Directly reusing the POPE head configuration for MME still yields consistent improvement, validating the generalizability of the method.

Highlights & Insights¶

The design of scoring all heads in a single forward pass is a core technical contribution, offering orders-of-magnitude efficiency gains over zero-out strategies that require one forward pass per head.
The finding that T2T heads are strongly correlated with alignment format has theoretical value — it explains why different methods perform inconsistently across benchmarks and provides structured guidance for future intervention method design.
The discovery that image-to-input-text and image-to-output-text paths are independent challenges the intuitive assumption that only the output path needs attention.
The plug-and-play nature of the method allows direct application to any Transformer-based LVLM.

Limitations & Future Work¶

Validation is primarily conducted on LLaVA-v1.5-7B; results on Qwen-VL and Qwen2.5-VL are included in the appendix but remain limited in scope.
The scaling factors \(\gamma^+, \gamma^-\) and head counts \(\xi, \zeta\) require manual tuning for different task formats.
The selection of T2T and I2T heads relies on annotated hallucinated/non-hallucinated tokens, necessitating a small labeled set.
Whether head re-identification is needed for entirely new question-answer formats (e.g., chain-of-thought) remains unexplored.
Whether higher-order path interactions (e.g., second-order effects) exist in multimodal large models warrants further investigation.

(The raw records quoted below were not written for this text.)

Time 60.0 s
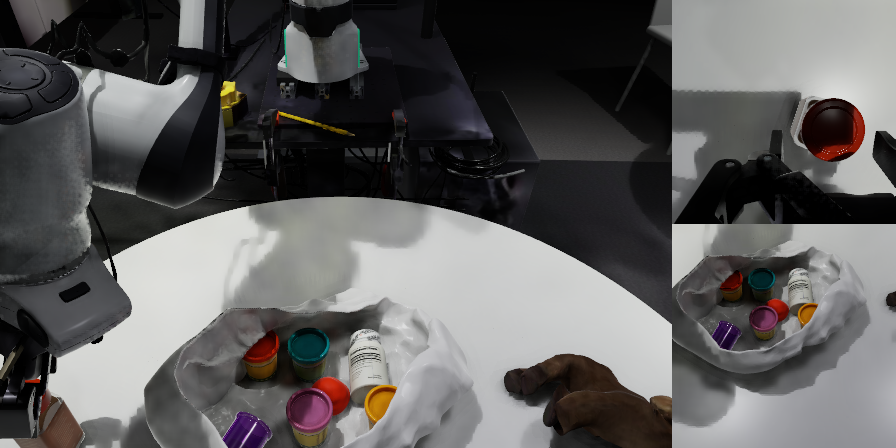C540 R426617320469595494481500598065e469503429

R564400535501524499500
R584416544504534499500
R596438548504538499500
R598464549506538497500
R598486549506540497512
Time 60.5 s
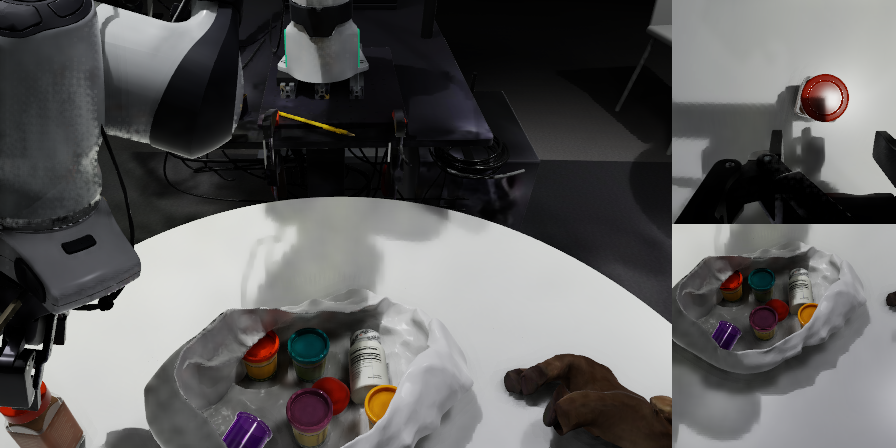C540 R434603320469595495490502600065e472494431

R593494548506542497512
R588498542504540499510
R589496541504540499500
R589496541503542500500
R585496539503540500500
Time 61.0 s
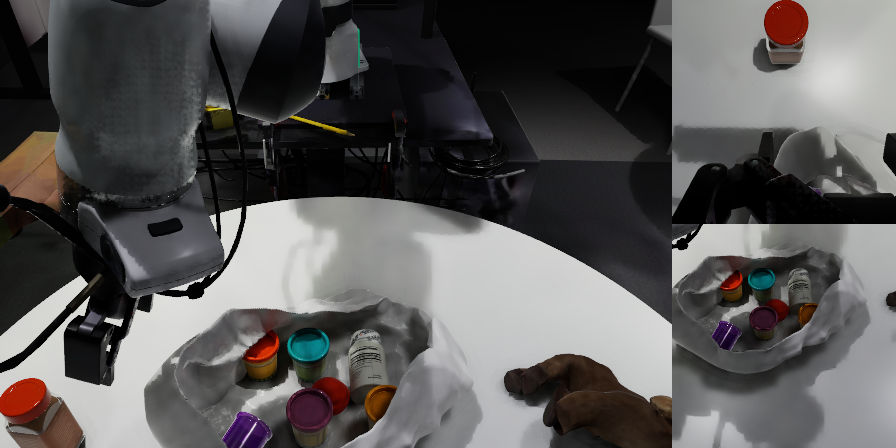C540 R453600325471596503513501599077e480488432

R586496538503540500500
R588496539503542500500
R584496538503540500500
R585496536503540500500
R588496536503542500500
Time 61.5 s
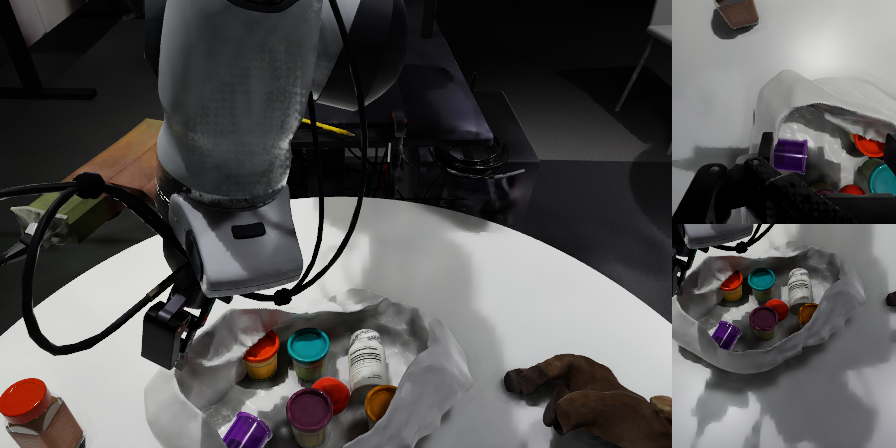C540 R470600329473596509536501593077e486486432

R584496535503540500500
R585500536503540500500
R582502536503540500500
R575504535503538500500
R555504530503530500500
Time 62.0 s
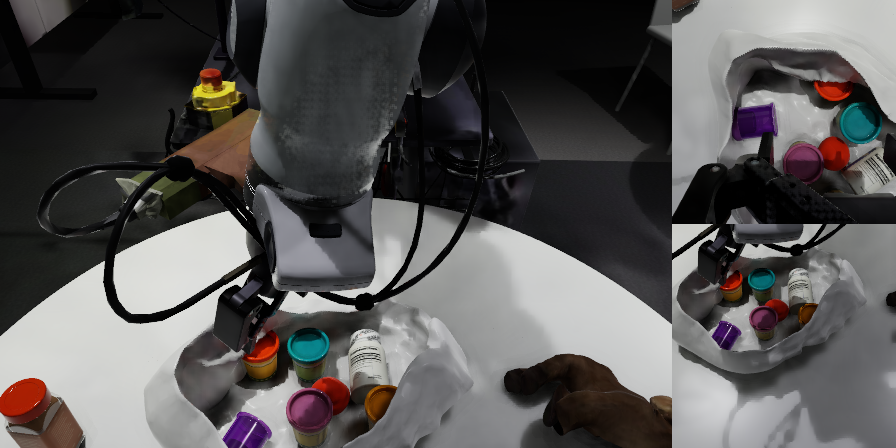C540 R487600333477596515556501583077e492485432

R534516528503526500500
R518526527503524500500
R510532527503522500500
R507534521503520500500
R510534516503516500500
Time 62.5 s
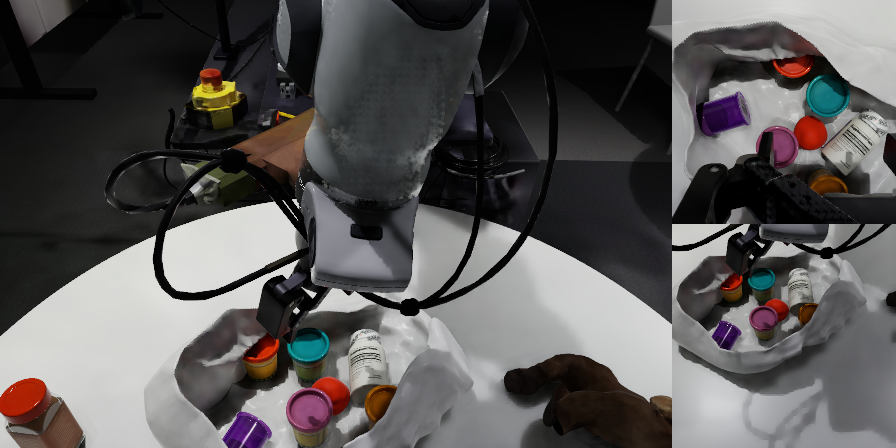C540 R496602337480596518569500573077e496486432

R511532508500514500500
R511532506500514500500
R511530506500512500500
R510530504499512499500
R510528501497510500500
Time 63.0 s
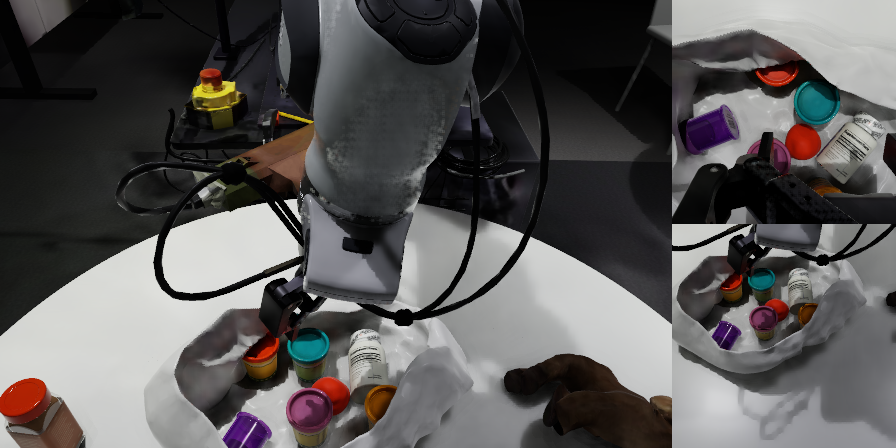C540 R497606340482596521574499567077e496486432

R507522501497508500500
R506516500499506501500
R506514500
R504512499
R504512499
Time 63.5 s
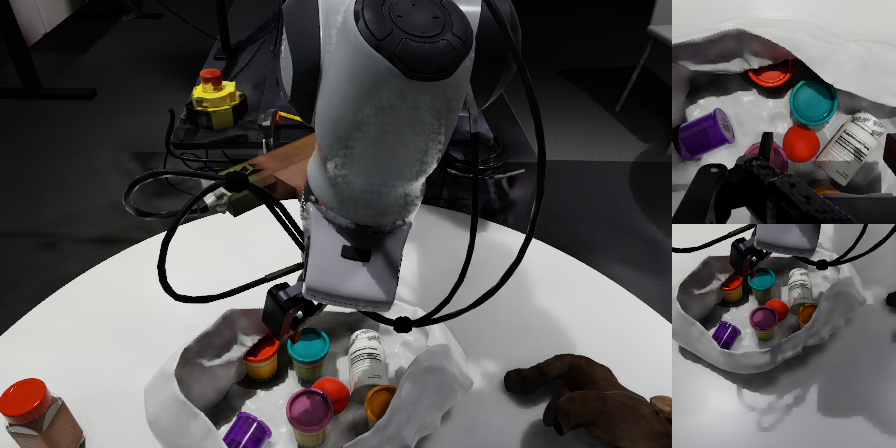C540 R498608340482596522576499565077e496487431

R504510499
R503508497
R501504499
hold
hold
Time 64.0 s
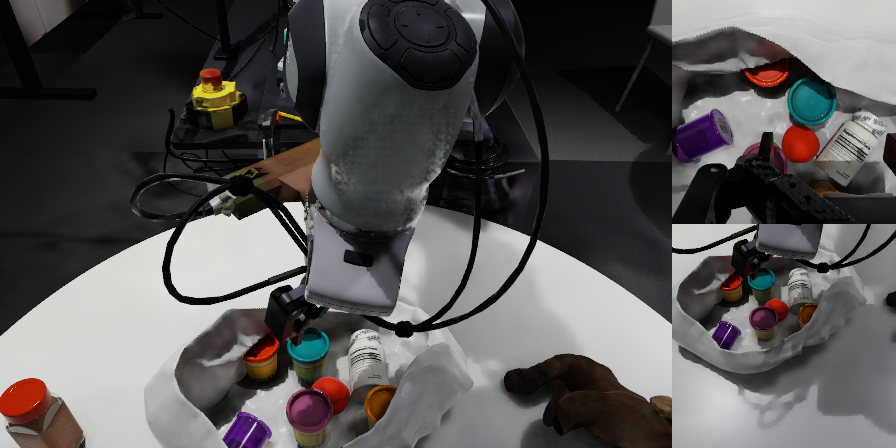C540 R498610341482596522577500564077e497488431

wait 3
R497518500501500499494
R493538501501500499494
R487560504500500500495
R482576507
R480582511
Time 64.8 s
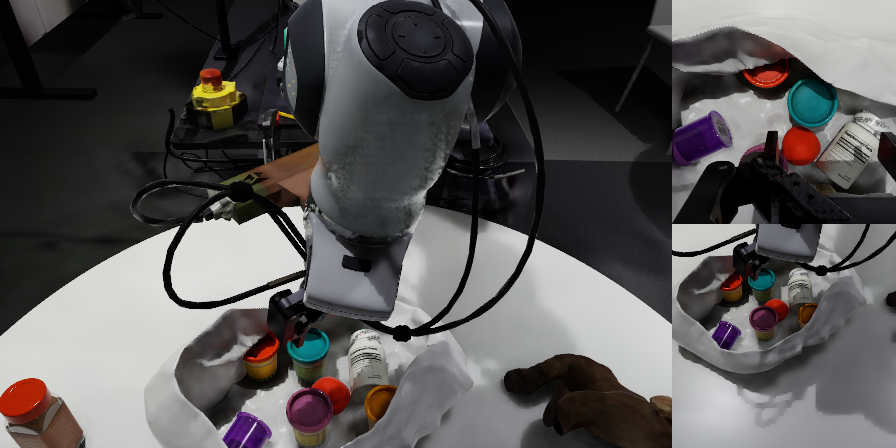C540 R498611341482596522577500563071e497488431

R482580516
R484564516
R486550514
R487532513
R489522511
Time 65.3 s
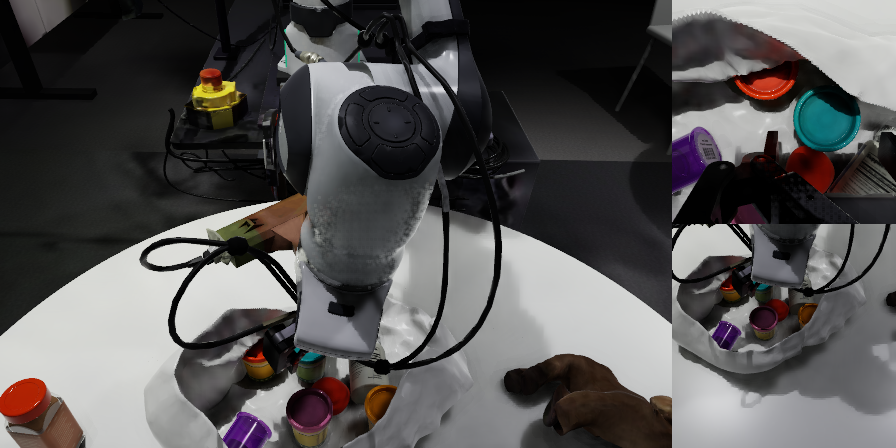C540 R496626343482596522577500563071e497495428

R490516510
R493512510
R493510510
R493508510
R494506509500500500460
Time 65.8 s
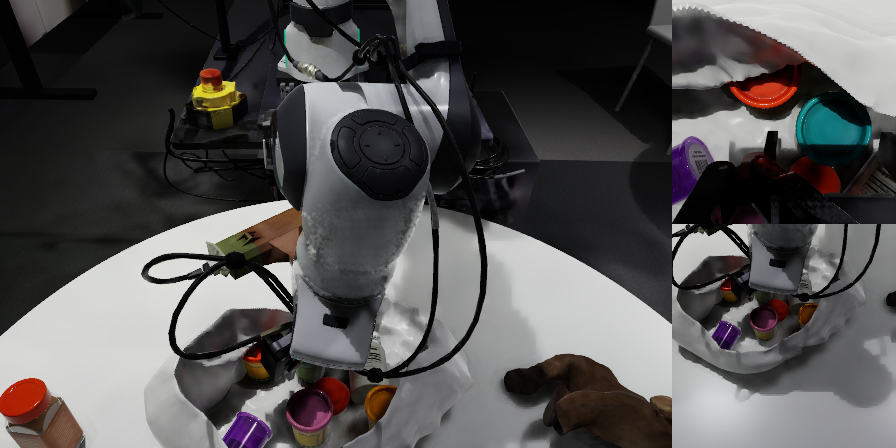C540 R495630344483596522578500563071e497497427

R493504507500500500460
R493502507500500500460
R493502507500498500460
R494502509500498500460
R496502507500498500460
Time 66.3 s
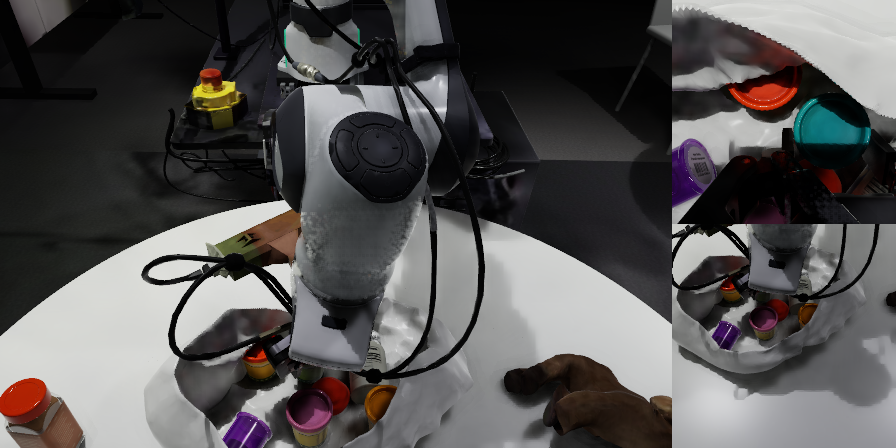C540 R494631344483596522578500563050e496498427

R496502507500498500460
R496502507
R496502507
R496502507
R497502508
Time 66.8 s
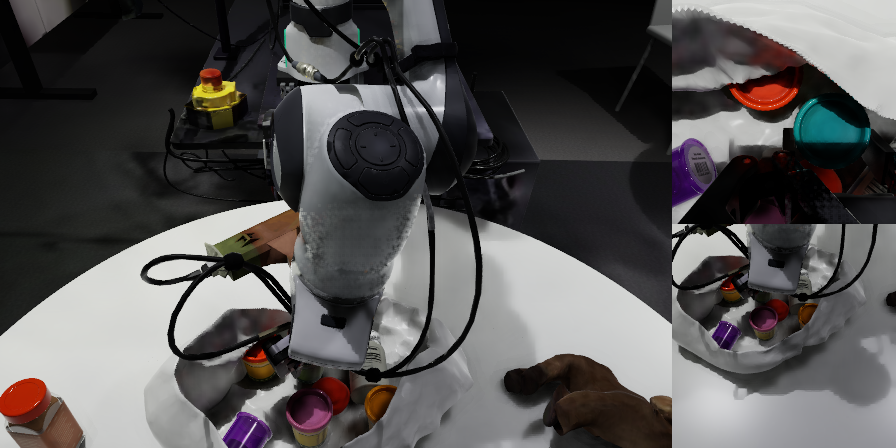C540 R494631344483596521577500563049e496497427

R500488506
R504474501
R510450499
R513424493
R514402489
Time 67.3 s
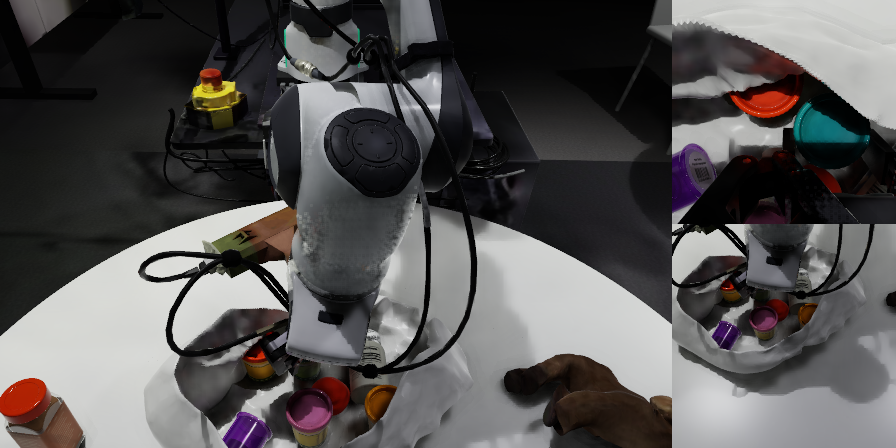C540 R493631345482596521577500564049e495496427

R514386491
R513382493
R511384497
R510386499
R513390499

vs. VCD: VCD calibrates output distributions by contrasting distorted visual inputs, effectively intervening only on the image-to-output-text path, and even degrades on CHAIR; AllPath's multi-path intervention is more comprehensive.
vs. PAI: PAI enhances image attention (image-to-text path) and excels on CHAIR but yields limited improvement on POPE/MCQ-POPE; AllPath additionally covers the T2T path.
vs. AD-HH: AD-HH suppresses "lazy" text-dominant heads but addresses only the text-to-text path; AllPath demonstrates the necessity of simultaneously intervening across multiple paths.

Rating¶

Novelty: ⭐⭐⭐⭐ The multi-path framework is conceptually clear; the T2T/I2T head identification methods are concise and elegant; the finding that "format determines path" is valuable.
Experimental Thoroughness: ⭐⭐⭐⭐⭐ Four benchmarks spanning different alignment formats, correlation analysis, ablations, and multi-model validation — highly comprehensive.
Writing Quality: ⭐⭐⭐⭐ Logically clear; the narrative structure of analysis → finding → method → validation is well-organized.
Value: ⭐⭐⭐⭐ Training-free and applicable to diverse hallucination scenarios; provides meaningful insights into the internal mechanisms of LVLMs.